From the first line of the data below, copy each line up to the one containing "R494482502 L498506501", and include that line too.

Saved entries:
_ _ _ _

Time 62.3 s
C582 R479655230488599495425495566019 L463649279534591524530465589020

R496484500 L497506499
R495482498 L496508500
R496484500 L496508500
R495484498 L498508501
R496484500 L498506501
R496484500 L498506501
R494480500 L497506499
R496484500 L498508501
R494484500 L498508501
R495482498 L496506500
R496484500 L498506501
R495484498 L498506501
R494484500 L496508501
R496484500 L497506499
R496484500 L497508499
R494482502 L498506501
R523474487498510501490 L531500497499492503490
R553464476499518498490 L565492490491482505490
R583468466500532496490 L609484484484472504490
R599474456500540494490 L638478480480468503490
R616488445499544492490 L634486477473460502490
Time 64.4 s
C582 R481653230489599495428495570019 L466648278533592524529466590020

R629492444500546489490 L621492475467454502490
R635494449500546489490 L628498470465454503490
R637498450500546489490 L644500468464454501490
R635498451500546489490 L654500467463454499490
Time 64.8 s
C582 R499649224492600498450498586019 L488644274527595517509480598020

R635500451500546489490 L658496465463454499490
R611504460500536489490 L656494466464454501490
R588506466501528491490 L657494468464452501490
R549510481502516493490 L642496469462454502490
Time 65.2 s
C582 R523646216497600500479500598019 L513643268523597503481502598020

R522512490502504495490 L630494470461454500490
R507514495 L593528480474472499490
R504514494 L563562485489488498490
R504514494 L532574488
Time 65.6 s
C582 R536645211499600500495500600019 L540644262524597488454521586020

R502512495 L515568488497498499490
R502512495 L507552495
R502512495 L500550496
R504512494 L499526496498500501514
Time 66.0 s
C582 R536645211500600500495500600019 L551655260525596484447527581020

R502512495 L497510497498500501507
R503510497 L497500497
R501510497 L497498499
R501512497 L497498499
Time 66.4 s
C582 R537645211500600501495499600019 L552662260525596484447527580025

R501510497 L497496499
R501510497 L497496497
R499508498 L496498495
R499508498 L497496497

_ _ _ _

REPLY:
Time 62.3 s
C582 R479655230488599495425495566019 L463649279534591524530465589020

R496484500 L497506499
R495482498 L496508500
R496484500 L496508500
R495484498 L498508501
R496484500 L498506501
R496484500 L498506501
R494480500 L497506499
R496484500 L498508501
R494484500 L498508501
R495482498 L496506500
R496484500 L498506501
R495484498 L498506501
R494484500 L496508501
R496484500 L497506499
R496484500 L497508499
R494482502 L498506501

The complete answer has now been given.